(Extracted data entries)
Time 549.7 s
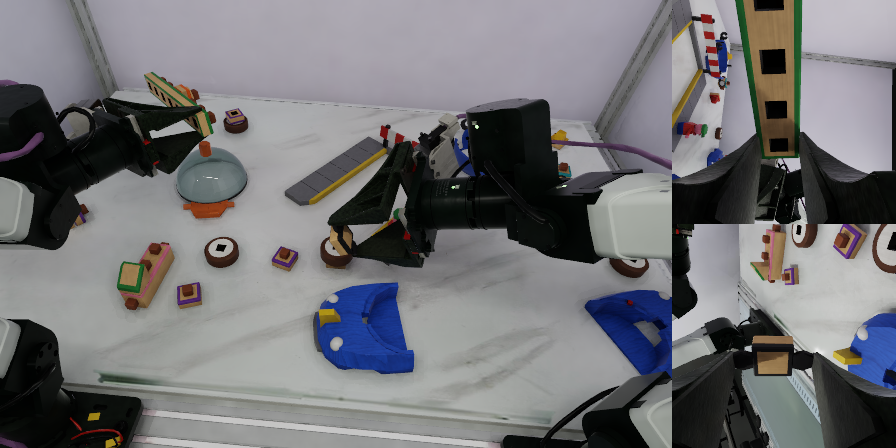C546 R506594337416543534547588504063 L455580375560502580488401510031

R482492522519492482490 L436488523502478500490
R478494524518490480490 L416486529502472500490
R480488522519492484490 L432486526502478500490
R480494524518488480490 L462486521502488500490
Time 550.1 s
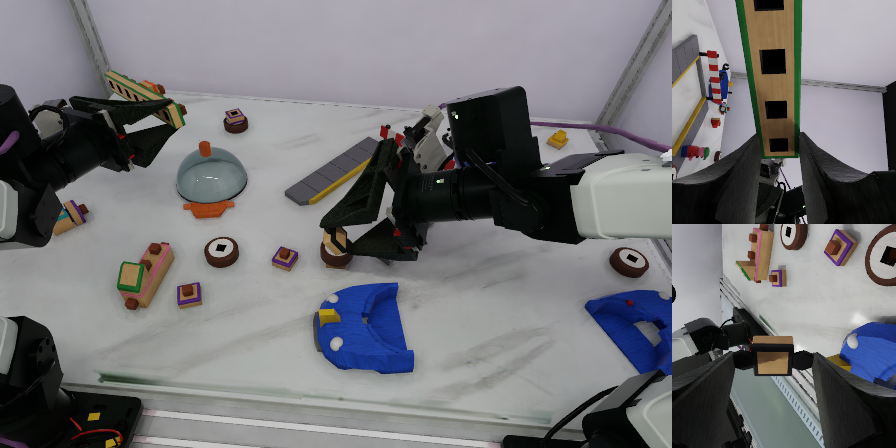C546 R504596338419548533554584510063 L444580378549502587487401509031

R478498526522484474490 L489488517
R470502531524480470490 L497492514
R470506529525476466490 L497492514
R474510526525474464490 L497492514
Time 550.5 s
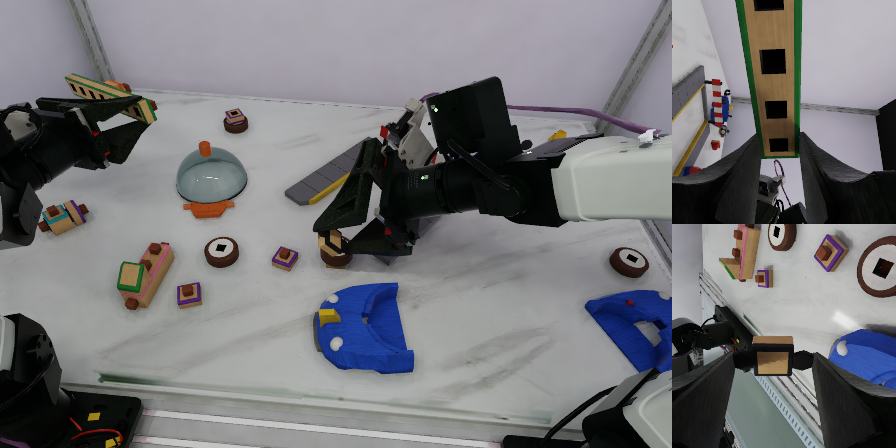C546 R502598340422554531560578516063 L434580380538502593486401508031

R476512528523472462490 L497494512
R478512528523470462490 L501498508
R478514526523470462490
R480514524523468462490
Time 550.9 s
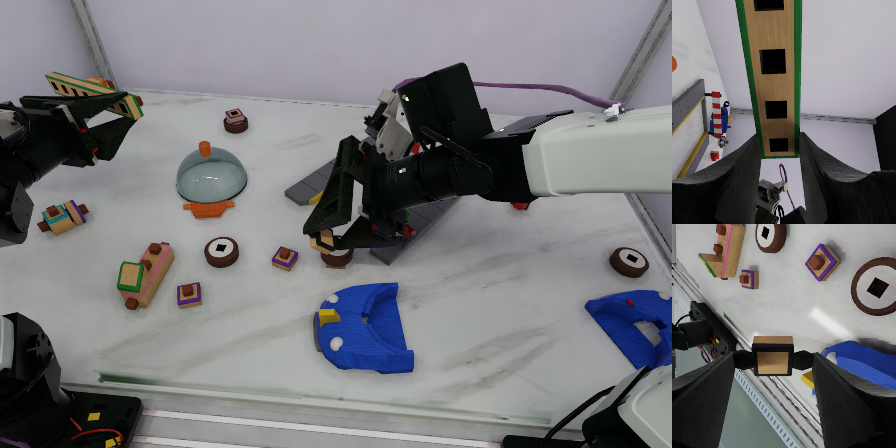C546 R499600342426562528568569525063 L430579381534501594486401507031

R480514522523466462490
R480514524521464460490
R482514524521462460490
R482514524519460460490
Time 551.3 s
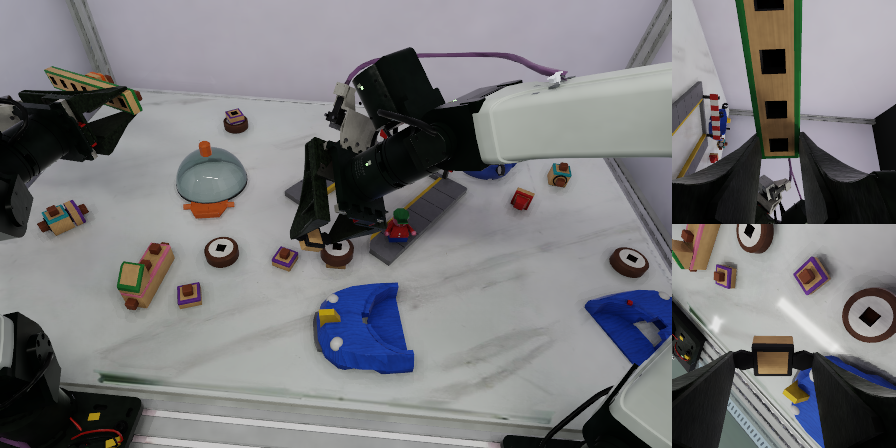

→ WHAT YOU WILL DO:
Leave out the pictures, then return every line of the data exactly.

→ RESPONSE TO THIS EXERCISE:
Time 549.7 s
C546 R506594337416543534547588504063 L455580375560502580488401510031

R482492522519492482490 L436488523502478500490
R478494524518490480490 L416486529502472500490
R480488522519492484490 L432486526502478500490
R480494524518488480490 L462486521502488500490
Time 550.1 s
C546 R504596338419548533554584510063 L444580378549502587487401509031

R478498526522484474490 L489488517
R470502531524480470490 L497492514
R470506529525476466490 L497492514
R474510526525474464490 L497492514
Time 550.5 s
C546 R502598340422554531560578516063 L434580380538502593486401508031

R476512528523472462490 L497494512
R478512528523470462490 L501498508
R478514526523470462490
R480514524523468462490
Time 550.9 s
C546 R499600342426562528568569525063 L430579381534501594486401507031

R480514522523466462490
R480514524521464460490
R482514524521462460490
R482514524519460460490
Time 551.3 s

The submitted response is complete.